Michael Cera wishes he were a bassist in a shitty band, and it's so cute. Scott Pilgrim Versus The World isn't the first time the young actor played the part. You might recall his role in the teen romance Nick & Norah's Infinite Playlist, where he played in an "all gay" punk band called the "Jerk Offs". And if you're like me, you're still dealing with the nightmares.

But why does Cera have to play a bass player, and why is he always in an unimpressive band? Sure, that's how the story was written in both Scott Pilgrim and Nick & Norah, and casting Cera was likely an afterthought. According to the films, however, there's still some link between being a bass player in an unremarkable band and meeting the love of your life. I've tried this more times than most, and I still haven't found the same luck. I'm sure I'm not alone.

But now, I think I'm starting to get it: If you are a man in his twenties who has almost no pubic hair, it doesn't matter how shitty your band is. In fact, if you are perhaps in a good band, you're likely doomed to drug addiction and numerous divorces—no true love for you.

So really, what kind of messages are the filmmakers sending to our young musicians? Mediocrity gets you laid and masculine standards of beauty are now bordering on pedophilia is what I'm getting. Oh, and being able to kick all of your love interests' ex-boyfriends' asses will never grow out of style. Pretty primordial, don't you think?

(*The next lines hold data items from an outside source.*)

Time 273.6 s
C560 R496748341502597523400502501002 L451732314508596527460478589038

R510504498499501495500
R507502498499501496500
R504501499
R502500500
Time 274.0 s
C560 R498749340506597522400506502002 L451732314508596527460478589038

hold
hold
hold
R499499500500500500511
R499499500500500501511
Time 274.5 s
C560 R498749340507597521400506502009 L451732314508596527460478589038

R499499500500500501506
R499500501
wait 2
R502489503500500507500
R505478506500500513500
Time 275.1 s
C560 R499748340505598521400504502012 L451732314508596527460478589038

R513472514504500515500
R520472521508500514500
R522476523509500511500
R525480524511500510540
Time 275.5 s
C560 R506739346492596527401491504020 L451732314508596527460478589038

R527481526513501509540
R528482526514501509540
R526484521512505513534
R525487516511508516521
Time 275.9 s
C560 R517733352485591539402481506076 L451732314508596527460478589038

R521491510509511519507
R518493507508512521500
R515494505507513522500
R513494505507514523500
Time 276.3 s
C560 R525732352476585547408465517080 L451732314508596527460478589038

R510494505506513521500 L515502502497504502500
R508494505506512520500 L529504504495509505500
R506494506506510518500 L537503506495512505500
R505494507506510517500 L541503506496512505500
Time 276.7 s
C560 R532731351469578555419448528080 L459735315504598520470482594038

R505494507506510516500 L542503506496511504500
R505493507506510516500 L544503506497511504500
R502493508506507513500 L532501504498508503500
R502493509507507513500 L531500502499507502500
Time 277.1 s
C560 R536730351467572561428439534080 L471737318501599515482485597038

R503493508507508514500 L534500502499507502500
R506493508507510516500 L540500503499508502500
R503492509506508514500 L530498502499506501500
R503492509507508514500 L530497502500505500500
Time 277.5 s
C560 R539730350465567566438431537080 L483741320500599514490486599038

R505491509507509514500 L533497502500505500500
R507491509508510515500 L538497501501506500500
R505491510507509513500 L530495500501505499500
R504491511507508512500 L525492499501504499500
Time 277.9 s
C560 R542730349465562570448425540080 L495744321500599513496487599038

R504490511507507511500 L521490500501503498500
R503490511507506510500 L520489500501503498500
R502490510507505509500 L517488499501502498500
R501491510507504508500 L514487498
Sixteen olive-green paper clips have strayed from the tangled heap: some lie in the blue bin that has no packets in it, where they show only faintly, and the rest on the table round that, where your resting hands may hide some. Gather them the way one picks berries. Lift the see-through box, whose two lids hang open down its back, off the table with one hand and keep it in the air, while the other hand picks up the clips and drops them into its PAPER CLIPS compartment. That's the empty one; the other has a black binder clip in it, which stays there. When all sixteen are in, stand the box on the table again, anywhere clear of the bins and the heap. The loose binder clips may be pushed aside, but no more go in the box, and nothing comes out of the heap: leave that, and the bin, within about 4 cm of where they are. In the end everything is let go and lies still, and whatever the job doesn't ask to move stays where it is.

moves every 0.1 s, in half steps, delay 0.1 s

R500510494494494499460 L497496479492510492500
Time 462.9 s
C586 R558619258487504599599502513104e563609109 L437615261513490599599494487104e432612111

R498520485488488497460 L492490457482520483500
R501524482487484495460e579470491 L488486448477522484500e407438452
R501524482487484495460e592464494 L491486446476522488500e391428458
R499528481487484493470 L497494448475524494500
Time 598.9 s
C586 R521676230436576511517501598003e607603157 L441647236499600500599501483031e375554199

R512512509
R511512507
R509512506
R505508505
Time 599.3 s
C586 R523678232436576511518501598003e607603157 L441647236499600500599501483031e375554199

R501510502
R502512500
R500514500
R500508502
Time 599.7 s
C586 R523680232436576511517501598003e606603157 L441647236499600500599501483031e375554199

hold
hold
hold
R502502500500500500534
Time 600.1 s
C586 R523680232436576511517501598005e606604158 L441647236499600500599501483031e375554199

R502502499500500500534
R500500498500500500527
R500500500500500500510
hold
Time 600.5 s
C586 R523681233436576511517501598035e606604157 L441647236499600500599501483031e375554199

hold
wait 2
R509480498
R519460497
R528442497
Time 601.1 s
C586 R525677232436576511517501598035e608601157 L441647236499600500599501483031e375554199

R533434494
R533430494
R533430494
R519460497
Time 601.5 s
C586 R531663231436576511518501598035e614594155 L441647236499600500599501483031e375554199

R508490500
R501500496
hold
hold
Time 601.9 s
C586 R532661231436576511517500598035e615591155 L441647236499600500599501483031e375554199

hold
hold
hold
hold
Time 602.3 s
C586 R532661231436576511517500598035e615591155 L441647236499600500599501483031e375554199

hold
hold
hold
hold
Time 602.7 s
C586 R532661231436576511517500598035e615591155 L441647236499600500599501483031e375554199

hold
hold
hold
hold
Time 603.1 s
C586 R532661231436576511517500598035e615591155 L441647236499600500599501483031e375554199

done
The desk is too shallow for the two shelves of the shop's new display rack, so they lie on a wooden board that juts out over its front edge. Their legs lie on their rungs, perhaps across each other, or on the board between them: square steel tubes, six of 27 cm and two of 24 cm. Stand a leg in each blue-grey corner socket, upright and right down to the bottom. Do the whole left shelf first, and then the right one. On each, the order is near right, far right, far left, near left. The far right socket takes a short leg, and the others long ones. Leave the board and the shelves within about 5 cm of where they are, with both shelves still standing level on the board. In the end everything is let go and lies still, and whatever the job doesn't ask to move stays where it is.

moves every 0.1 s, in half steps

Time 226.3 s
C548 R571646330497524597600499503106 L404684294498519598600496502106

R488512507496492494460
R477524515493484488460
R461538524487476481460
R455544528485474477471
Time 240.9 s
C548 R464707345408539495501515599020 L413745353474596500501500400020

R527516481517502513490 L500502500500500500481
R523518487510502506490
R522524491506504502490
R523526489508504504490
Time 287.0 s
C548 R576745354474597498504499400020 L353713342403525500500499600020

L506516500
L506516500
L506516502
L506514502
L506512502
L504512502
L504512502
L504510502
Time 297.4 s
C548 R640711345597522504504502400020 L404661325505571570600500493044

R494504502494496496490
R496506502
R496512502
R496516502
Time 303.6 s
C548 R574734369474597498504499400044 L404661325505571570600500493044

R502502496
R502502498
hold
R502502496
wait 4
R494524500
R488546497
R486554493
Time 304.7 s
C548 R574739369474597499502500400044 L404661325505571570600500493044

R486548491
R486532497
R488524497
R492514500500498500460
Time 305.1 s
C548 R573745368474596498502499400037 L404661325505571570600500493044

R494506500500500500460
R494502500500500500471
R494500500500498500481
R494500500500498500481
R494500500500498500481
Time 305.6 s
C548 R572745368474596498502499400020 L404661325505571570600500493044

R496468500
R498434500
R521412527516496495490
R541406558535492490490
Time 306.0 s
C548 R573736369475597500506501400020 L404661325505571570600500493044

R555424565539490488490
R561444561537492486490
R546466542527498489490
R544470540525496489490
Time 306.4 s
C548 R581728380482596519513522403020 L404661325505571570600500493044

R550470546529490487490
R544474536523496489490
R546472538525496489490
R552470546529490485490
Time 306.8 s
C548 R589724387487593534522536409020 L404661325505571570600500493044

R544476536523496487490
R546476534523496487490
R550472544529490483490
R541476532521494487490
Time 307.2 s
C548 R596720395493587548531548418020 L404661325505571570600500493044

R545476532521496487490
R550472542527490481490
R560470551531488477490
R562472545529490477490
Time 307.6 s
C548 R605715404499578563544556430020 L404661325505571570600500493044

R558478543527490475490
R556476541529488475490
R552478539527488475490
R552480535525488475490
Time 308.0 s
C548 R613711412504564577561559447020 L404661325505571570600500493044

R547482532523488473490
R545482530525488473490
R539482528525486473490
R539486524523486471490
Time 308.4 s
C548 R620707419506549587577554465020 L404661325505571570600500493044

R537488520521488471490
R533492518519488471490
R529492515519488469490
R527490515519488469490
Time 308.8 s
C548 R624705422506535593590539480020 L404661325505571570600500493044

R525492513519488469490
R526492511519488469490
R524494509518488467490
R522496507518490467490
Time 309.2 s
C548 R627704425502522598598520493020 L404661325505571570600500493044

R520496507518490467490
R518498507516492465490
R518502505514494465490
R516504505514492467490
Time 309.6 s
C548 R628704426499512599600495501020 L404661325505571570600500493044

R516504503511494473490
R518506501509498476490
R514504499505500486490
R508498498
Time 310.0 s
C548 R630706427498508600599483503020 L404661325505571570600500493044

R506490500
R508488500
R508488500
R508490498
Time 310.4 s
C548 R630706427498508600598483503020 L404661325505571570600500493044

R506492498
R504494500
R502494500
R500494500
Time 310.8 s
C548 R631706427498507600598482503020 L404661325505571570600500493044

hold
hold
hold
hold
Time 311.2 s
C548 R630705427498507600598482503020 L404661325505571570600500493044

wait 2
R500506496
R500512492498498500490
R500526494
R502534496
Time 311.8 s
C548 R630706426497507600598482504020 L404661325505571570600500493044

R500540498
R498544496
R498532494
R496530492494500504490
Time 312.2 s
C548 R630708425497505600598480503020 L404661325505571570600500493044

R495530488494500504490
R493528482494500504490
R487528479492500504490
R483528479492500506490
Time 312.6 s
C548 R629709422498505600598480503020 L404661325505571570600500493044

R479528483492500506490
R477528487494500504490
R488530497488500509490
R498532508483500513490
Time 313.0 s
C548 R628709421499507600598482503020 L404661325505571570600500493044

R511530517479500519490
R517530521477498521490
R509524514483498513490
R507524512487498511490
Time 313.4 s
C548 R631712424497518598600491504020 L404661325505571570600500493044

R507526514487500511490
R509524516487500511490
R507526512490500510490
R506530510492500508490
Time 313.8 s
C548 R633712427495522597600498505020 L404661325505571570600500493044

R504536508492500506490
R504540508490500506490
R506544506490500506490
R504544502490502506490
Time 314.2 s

My film analysis chops may be a little rusty, but more likely, I'm just getting annoyed with Cera. He's surpassed his former self in Arrested Development and his acting roles are growing too complex for me: instead of being a confused child, he's now a confused child who plays in a band and gets laid by the girl of his dreams.

Unfortunately for teenybopper ladies who just found out that a showerhead has more than one use, the "getting laid" aspect of Cera's characters isn't getting past the editing process. But don't mistake his innocent characters for some sort of Jonas Brothers-like purity. Everyone should know that even a fake bass player can't resist a Roman orgy.